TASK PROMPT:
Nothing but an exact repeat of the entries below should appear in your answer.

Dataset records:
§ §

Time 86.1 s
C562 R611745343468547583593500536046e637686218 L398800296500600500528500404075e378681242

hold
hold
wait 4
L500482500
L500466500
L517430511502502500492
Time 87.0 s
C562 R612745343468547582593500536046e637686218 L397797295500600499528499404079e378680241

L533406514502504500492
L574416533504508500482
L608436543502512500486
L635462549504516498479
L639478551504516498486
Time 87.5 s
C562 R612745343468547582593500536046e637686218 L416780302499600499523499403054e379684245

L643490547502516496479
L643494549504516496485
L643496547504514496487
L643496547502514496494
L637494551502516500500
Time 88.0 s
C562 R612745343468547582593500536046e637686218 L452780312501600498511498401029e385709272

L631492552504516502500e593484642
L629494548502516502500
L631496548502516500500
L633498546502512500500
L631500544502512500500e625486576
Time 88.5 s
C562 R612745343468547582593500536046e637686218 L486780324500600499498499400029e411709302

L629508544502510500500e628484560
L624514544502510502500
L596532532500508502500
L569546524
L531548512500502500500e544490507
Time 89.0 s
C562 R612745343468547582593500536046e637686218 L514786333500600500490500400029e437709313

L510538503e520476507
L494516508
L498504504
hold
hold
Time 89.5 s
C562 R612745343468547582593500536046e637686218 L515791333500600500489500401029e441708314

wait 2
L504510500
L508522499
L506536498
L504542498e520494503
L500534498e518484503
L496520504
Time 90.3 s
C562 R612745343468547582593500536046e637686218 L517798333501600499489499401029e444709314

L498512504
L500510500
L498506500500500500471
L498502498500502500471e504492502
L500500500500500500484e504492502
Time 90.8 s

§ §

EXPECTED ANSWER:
Time 86.1 s
C562 R611745343468547583593500536046e637686218 L398800296500600500528500404075e378681242

hold
hold
wait 4
L500482500
L500466500
L517430511502502500492
Time 87.0 s
C562 R612745343468547582593500536046e637686218 L397797295500600499528499404079e378680241

L533406514502504500492
L574416533504508500482
L608436543502512500486
L635462549504516498479
L639478551504516498486
Time 87.5 s
C562 R612745343468547582593500536046e637686218 L416780302499600499523499403054e379684245

L643490547502516496479
L643494549504516496485
L643496547504514496487
L643496547502514496494
L637494551502516500500
Time 88.0 s
C562 R612745343468547582593500536046e637686218 L452780312501600498511498401029e385709272

L631492552504516502500e593484642
L629494548502516502500
L631496548502516500500
L633498546502512500500
L631500544502512500500e625486576
Time 88.5 s
C562 R612745343468547582593500536046e637686218 L486780324500600499498499400029e411709302

L629508544502510500500e628484560
L624514544502510502500
L596532532500508502500
L569546524
L531548512500502500500e544490507
Time 89.0 s
C562 R612745343468547582593500536046e637686218 L514786333500600500490500400029e437709313

L510538503e520476507
L494516508
L498504504
hold
hold
Time 89.5 s
C562 R612745343468547582593500536046e637686218 L515791333500600500489500401029e441708314

wait 2
L504510500
L508522499
L506536498
L504542498e520494503
L500534498e518484503
L496520504
Time 90.3 s
C562 R612745343468547582593500536046e637686218 L517798333501600499489499401029e444709314

L498512504
L500510500
L498506500500500500471
L498502498500502500471e504492502
L500500500500500500484e504492502
Time 90.8 s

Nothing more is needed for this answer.